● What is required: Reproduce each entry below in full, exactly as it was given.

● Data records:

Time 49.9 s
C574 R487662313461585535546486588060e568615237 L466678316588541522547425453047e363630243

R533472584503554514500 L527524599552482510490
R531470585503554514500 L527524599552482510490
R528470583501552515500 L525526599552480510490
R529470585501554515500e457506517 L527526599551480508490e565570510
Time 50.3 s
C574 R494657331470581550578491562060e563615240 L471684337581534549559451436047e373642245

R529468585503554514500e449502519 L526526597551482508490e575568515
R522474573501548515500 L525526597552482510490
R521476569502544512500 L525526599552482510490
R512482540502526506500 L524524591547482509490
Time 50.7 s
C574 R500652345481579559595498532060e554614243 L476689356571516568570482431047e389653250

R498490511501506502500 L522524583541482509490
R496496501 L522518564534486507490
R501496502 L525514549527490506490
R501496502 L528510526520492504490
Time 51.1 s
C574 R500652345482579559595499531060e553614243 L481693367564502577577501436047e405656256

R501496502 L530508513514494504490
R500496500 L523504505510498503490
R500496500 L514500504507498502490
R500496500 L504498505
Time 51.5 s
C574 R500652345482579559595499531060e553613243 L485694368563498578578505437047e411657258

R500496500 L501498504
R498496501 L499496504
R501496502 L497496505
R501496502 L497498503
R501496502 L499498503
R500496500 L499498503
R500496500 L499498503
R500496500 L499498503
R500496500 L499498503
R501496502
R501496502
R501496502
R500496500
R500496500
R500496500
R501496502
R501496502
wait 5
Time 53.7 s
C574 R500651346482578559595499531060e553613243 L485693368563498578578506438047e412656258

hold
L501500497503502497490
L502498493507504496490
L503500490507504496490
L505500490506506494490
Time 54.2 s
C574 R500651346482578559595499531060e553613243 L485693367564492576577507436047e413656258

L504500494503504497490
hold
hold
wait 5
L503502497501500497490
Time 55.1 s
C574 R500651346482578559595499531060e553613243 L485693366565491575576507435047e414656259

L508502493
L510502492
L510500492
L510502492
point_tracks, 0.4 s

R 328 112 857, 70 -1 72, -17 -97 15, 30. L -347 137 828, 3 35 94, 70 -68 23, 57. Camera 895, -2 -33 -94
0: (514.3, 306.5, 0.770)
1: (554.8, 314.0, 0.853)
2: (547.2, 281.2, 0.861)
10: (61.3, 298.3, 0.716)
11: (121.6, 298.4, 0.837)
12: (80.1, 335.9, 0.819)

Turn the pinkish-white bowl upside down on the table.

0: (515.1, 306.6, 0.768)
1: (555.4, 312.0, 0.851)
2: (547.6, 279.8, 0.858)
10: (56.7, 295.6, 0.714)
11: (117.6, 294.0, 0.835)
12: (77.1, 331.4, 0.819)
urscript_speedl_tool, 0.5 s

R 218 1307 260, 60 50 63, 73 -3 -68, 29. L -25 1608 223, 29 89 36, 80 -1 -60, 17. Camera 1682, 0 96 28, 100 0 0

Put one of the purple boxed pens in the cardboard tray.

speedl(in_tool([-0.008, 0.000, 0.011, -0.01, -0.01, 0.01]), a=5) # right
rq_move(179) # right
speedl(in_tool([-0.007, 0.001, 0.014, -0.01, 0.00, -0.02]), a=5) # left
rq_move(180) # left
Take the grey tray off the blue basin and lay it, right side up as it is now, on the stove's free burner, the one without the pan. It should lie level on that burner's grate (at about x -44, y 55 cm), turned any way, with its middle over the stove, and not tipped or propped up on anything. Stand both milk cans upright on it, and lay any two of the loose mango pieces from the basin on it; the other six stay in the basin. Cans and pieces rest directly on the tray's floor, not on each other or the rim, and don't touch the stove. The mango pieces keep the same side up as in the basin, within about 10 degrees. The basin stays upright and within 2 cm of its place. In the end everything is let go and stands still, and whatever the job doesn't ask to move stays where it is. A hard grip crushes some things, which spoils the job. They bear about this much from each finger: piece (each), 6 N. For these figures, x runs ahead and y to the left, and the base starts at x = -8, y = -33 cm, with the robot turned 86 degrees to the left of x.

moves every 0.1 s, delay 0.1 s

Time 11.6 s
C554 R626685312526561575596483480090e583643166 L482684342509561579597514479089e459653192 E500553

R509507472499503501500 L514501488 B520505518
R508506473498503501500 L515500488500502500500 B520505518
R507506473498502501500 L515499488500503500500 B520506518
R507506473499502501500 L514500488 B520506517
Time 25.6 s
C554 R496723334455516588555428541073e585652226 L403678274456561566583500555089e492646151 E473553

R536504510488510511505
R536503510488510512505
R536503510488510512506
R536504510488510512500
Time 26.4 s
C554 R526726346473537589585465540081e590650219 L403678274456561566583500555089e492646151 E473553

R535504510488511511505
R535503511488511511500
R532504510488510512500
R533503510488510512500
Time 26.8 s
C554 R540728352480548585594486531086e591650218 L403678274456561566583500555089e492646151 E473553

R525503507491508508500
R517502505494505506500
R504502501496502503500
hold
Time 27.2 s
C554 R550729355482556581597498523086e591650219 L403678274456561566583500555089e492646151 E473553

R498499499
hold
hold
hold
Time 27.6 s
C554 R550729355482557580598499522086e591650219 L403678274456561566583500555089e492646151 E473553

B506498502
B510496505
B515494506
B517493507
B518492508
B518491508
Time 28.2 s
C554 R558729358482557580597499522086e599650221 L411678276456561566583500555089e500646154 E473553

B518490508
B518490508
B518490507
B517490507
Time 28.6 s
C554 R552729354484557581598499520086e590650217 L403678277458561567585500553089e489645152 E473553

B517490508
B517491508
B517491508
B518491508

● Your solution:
Time 49.9 s
C574 R487662313461585535546486588060e568615237 L466678316588541522547425453047e363630243

R533472584503554514500 L527524599552482510490
R531470585503554514500 L527524599552482510490
R528470583501552515500 L525526599552480510490
R529470585501554515500e457506517 L527526599551480508490e565570510
Time 50.3 s
C574 R494657331470581550578491562060e563615240 L471684337581534549559451436047e373642245

R529468585503554514500e449502519 L526526597551482508490e575568515
R522474573501548515500 L525526597552482510490
R521476569502544512500 L525526599552482510490
R512482540502526506500 L524524591547482509490
Time 50.7 s
C574 R500652345481579559595498532060e554614243 L476689356571516568570482431047e389653250

R498490511501506502500 L522524583541482509490
R496496501 L522518564534486507490
R501496502 L525514549527490506490
R501496502 L528510526520492504490
Time 51.1 s
C574 R500652345482579559595499531060e553614243 L481693367564502577577501436047e405656256

R501496502 L530508513514494504490
R500496500 L523504505510498503490
R500496500 L514500504507498502490
R500496500 L504498505
Time 51.5 s
C574 R500652345482579559595499531060e553613243 L485694368563498578578505437047e411657258

R500496500 L501498504
R498496501 L499496504
R501496502 L497496505
R501496502 L497498503
R501496502 L499498503
R500496500 L499498503
R500496500 L499498503
R500496500 L499498503
R500496500 L499498503
R501496502
R501496502
R501496502
R500496500
R500496500
R500496500
R501496502
R501496502
wait 5
Time 53.7 s
C574 R500651346482578559595499531060e553613243 L485693368563498578578506438047e412656258

hold
L501500497503502497490
L502498493507504496490
L503500490507504496490
L505500490506506494490
Time 54.2 s
C574 R500651346482578559595499531060e553613243 L485693367564492576577507436047e413656258

L504500494503504497490
hold
hold
wait 5
L503502497501500497490
Time 55.1 s
C574 R500651346482578559595499531060e553613243 L485693366565491575576507435047e414656259

L508502493
L510502492
L510500492
L510502492
point_tracks, 0.4 s

R 328 112 857, 70 -1 72, -17 -97 15, 30. L -347 137 828, 3 35 94, 70 -68 23, 57. Camera 895, -2 -33 -94
0: (514.3, 306.5, 0.770)
1: (554.8, 314.0, 0.853)
2: (547.2, 281.2, 0.861)
10: (61.3, 298.3, 0.716)
11: (121.6, 298.4, 0.837)
12: (80.1, 335.9, 0.819)

Turn the pinkish-white bowl upside down on the table.

0: (515.1, 306.6, 0.768)
1: (555.4, 312.0, 0.851)
2: (547.6, 279.8, 0.858)
10: (56.7, 295.6, 0.714)
11: (117.6, 294.0, 0.835)
12: (77.1, 331.4, 0.819)
urscript_speedl_tool, 0.5 s

R 218 1307 260, 60 50 63, 73 -3 -68, 29. L -25 1608 223, 29 89 36, 80 -1 -60, 17. Camera 1682, 0 96 28, 100 0 0

Put one of the purple boxed pens in the cardboard tray.

speedl(in_tool([-0.008, 0.000, 0.011, -0.01, -0.01, 0.01]), a=5) # right
rq_move(179) # right
speedl(in_tool([-0.007, 0.001, 0.014, -0.01, 0.00, -0.02]), a=5) # left
rq_move(180) # left
Take the grey tray off the blue basin and lay it, right side up as it is now, on the stove's free burner, the one without the pan. It should lie level on that burner's grate (at about x -44, y 55 cm), turned any way, with its middle over the stove, and not tipped or propped up on anything. Stand both milk cans upright on it, and lay any two of the loose mango pieces from the basin on it; the other six stay in the basin. Cans and pieces rest directly on the tray's floor, not on each other or the rim, and don't touch the stove. The mango pieces keep the same side up as in the basin, within about 10 degrees. The basin stays upright and within 2 cm of its place. In the end everything is let go and stands still, and whatever the job doesn't ask to move stays where it is. A hard grip crushes some things, which spoils the job. They bear about this much from each finger: piece (each), 6 N. For these figures, x runs ahead and y to the left, and the base starts at x = -8, y = -33 cm, with the robot turned 86 degrees to the left of x.

moves every 0.1 s, delay 0.1 s

Time 11.6 s
C554 R626685312526561575596483480090e583643166 L482684342509561579597514479089e459653192 E500553

R509507472499503501500 L514501488 B520505518
R508506473498503501500 L515500488500502500500 B520505518
R507506473498502501500 L515499488500503500500 B520506518
R507506473499502501500 L514500488 B520506517
Time 25.6 s
C554 R496723334455516588555428541073e585652226 L403678274456561566583500555089e492646151 E473553

R536504510488510511505
R536503510488510512505
R536503510488510512506
R536504510488510512500
Time 26.4 s
C554 R526726346473537589585465540081e590650219 L403678274456561566583500555089e492646151 E473553

R535504510488511511505
R535503511488511511500
R532504510488510512500
R533503510488510512500
Time 26.8 s
C554 R540728352480548585594486531086e591650218 L403678274456561566583500555089e492646151 E473553

R525503507491508508500
R517502505494505506500
R504502501496502503500
hold
Time 27.2 s
C554 R550729355482556581597498523086e591650219 L403678274456561566583500555089e492646151 E473553

R498499499
hold
hold
hold
Time 27.6 s
C554 R550729355482557580598499522086e591650219 L403678274456561566583500555089e492646151 E473553

B506498502
B510496505
B515494506
B517493507
B518492508
B518491508
Time 28.2 s
C554 R558729358482557580597499522086e599650221 L411678276456561566583500555089e500646154 E473553

B518490508
B518490508
B518490507
B517490507
Time 28.6 s
C554 R552729354484557581598499520086e590650217 L403678277458561567585500553089e489645152 E473553

B517490508
B517491508
B517491508
B518491508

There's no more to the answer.